How can we explain, for example, what motivates someone to violently attack an elderly Asian American person in the street? What’s the connection between larger ideological beliefs, structural context and individual motives?

Something I would hope also gets more attention is this notion of what anti-racism is. We might need to define this concept for folks as I think it’s a bit underdeveloped as to what we mean by an anti-racist practice or policy. What would an anti-racist movement focus on and define? I think we need much more specificity.

What should that specificity be?

At this point, we may be at the point of realizing the limits of the civil rights paradigm. The continued pervasiveness of racism in the U.S. suggests that civil rights reforms may be insufficient in challenging entrenched patterns of racial inequality.

It’s not enough.

a protestor holds a sign with a drawing of Breonna Taylor

“The continued pervasiveness of racism in the U.S. suggests that civil rights reforms may be insufficient in challenging entrenched patterns of racial inequality,” said Omi. (Photo by Maria Oswalt via Unsplash)

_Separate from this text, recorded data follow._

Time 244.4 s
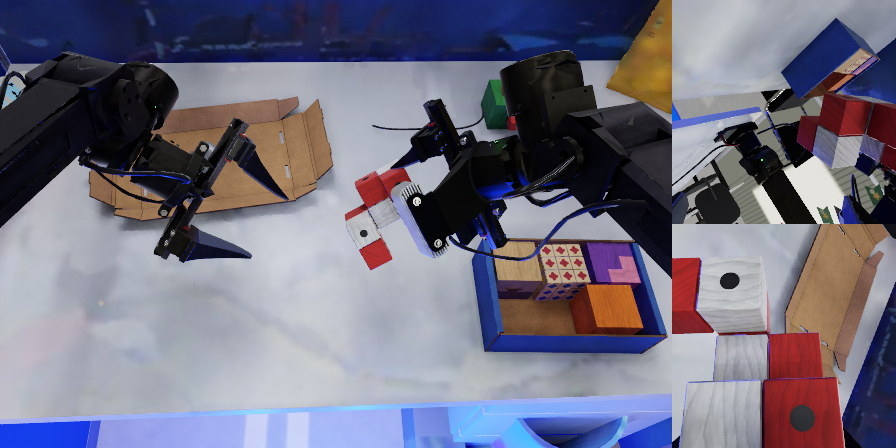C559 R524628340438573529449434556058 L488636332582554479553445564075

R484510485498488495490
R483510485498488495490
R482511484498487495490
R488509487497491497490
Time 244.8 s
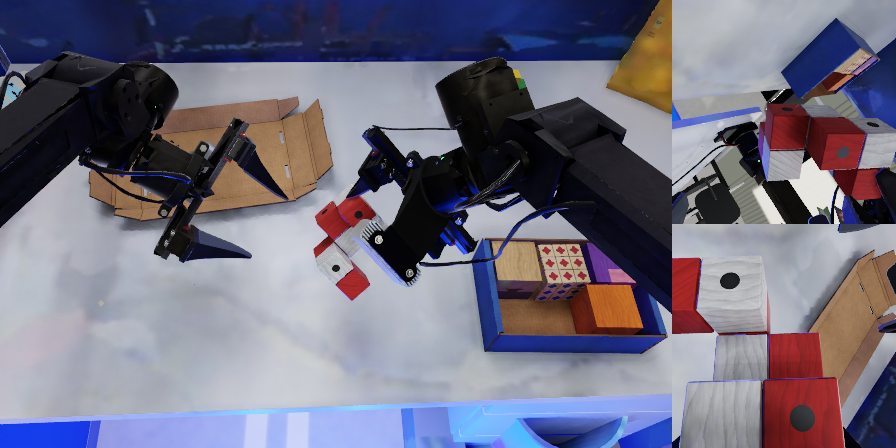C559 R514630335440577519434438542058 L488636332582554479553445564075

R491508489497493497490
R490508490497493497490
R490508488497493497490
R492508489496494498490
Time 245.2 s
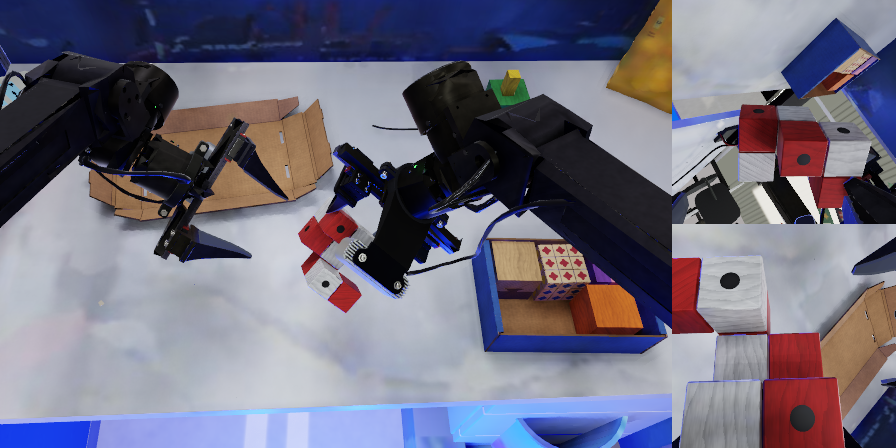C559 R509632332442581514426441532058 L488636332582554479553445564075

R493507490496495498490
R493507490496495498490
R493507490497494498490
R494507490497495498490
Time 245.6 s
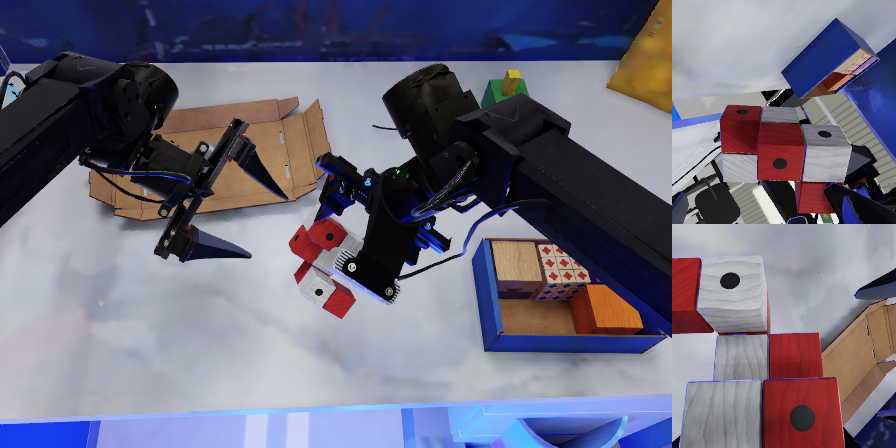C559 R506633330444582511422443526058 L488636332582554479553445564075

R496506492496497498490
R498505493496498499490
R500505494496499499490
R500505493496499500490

So, we need to collectively ask ourselves: What would a movement that seriously considers structural racism do? And what are the kinds of institutions that need to be transformed to accomplish that? How could addressing these questions impact our economy? Our policy? Our healthcare system? And so forth.

All of that needs to be thought through in order to effectively challenge systemic and structural forms of racism.

As you say farewell to Berkeley, how do you think the campus has helped you grow throughout the years?

Berkeley is an amazing place and it has helped me grow and mature as a teacher and as a person.

Michael Omi teaching

Omi said he hopes he’s helped students “see society through a different lens.” (Photo courtesy of UC Berkeley’s Department of Ethnic Studies)

I’ve had the opportunity and enormous satisfaction of working with students. As an educator, watching them rethink what their place is in the world, and ask important questions that help them see society through a different lens, has truly been a pleasure.

I’ve also learned so much from the work of scholars in different departments, schools and institutes across this campus. To come in contact and be engaged in conversations with them throughout the years: That’s been a real joy and a continual learning experience.

Oftentimes I’ve learned a lot from people I disagree with. And it’s allowed me to appreciate opinions that differ from mine. It’s important to be able to reach across the divide and think deeply about the positions of others.

And whether you agree or not, those conversations, and asking those questions, will help you to grow in more ways than one.